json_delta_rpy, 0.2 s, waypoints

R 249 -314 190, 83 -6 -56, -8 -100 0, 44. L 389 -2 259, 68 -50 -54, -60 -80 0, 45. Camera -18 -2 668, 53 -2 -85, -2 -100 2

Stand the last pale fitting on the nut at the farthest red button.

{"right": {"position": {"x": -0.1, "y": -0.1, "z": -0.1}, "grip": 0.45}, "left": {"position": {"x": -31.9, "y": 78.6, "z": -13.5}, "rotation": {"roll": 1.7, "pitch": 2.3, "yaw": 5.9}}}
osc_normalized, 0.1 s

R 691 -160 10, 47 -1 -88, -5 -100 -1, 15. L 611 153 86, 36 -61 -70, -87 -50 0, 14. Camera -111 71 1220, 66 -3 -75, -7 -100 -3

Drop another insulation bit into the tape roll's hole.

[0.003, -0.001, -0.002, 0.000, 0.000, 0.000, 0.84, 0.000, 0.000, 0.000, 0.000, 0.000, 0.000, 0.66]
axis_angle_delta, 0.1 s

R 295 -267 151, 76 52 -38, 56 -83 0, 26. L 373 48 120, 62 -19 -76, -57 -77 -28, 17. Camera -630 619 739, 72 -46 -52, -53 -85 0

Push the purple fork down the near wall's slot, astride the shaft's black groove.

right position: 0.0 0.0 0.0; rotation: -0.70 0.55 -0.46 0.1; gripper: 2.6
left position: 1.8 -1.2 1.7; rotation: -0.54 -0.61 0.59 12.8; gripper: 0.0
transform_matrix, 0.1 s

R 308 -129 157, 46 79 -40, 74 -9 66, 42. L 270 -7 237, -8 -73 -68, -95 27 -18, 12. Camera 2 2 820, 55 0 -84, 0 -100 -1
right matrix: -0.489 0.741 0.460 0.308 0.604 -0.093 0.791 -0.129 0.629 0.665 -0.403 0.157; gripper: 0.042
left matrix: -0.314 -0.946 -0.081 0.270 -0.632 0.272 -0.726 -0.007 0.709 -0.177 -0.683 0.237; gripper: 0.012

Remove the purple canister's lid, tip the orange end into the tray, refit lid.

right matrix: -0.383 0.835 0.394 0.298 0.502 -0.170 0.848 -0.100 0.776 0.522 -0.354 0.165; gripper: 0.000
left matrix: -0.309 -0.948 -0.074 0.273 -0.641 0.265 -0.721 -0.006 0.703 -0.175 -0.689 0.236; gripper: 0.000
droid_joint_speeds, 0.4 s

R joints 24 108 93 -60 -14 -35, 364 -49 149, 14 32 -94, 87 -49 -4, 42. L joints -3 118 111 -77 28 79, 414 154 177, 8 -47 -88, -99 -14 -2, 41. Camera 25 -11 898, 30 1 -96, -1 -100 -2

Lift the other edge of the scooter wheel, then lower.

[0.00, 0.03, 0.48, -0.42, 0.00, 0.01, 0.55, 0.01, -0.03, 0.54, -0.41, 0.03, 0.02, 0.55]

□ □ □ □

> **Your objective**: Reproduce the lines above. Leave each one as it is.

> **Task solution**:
json_delta_rpy, 0.2 s, waypoints

R 249 -314 190, 83 -6 -56, -8 -100 0, 44. L 389 -2 259, 68 -50 -54, -60 -80 0, 45. Camera -18 -2 668, 53 -2 -85, -2 -100 2

Stand the last pale fitting on the nut at the farthest red button.

{"right": {"position": {"x": -0.1, "y": -0.1, "z": -0.1}, "grip": 0.45}, "left": {"position": {"x": -31.9, "y": 78.6, "z": -13.5}, "rotation": {"roll": 1.7, "pitch": 2.3, "yaw": 5.9}}}
osc_normalized, 0.1 s

R 691 -160 10, 47 -1 -88, -5 -100 -1, 15. L 611 153 86, 36 -61 -70, -87 -50 0, 14. Camera -111 71 1220, 66 -3 -75, -7 -100 -3

Drop another insulation bit into the tape roll's hole.

[0.003, -0.001, -0.002, 0.000, 0.000, 0.000, 0.84, 0.000, 0.000, 0.000, 0.000, 0.000, 0.000, 0.66]
axis_angle_delta, 0.1 s

R 295 -267 151, 76 52 -38, 56 -83 0, 26. L 373 48 120, 62 -19 -76, -57 -77 -28, 17. Camera -630 619 739, 72 -46 -52, -53 -85 0

Push the purple fork down the near wall's slot, astride the shaft's black groove.

right position: 0.0 0.0 0.0; rotation: -0.70 0.55 -0.46 0.1; gripper: 2.6
left position: 1.8 -1.2 1.7; rotation: -0.54 -0.61 0.59 12.8; gripper: 0.0
transform_matrix, 0.1 s

R 308 -129 157, 46 79 -40, 74 -9 66, 42. L 270 -7 237, -8 -73 -68, -95 27 -18, 12. Camera 2 2 820, 55 0 -84, 0 -100 -1
right matrix: -0.489 0.741 0.460 0.308 0.604 -0.093 0.791 -0.129 0.629 0.665 -0.403 0.157; gripper: 0.042
left matrix: -0.314 -0.946 -0.081 0.270 -0.632 0.272 -0.726 -0.007 0.709 -0.177 -0.683 0.237; gripper: 0.012

Remove the purple canister's lid, tip the orange end into the tray, refit lid.

right matrix: -0.383 0.835 0.394 0.298 0.502 -0.170 0.848 -0.100 0.776 0.522 -0.354 0.165; gripper: 0.000
left matrix: -0.309 -0.948 -0.074 0.273 -0.641 0.265 -0.721 -0.006 0.703 -0.175 -0.689 0.236; gripper: 0.000
droid_joint_speeds, 0.4 s

R joints 24 108 93 -60 -14 -35, 364 -49 149, 14 32 -94, 87 -49 -4, 42. L joints -3 118 111 -77 28 79, 414 154 177, 8 -47 -88, -99 -14 -2, 41. Camera 25 -11 898, 30 1 -96, -1 -100 -2

Lift the other edge of the scooter wheel, then lower.

[0.00, 0.03, 0.48, -0.42, 0.00, 0.01, 0.55, 0.01, -0.03, 0.54, -0.41, 0.03, 0.02, 0.55]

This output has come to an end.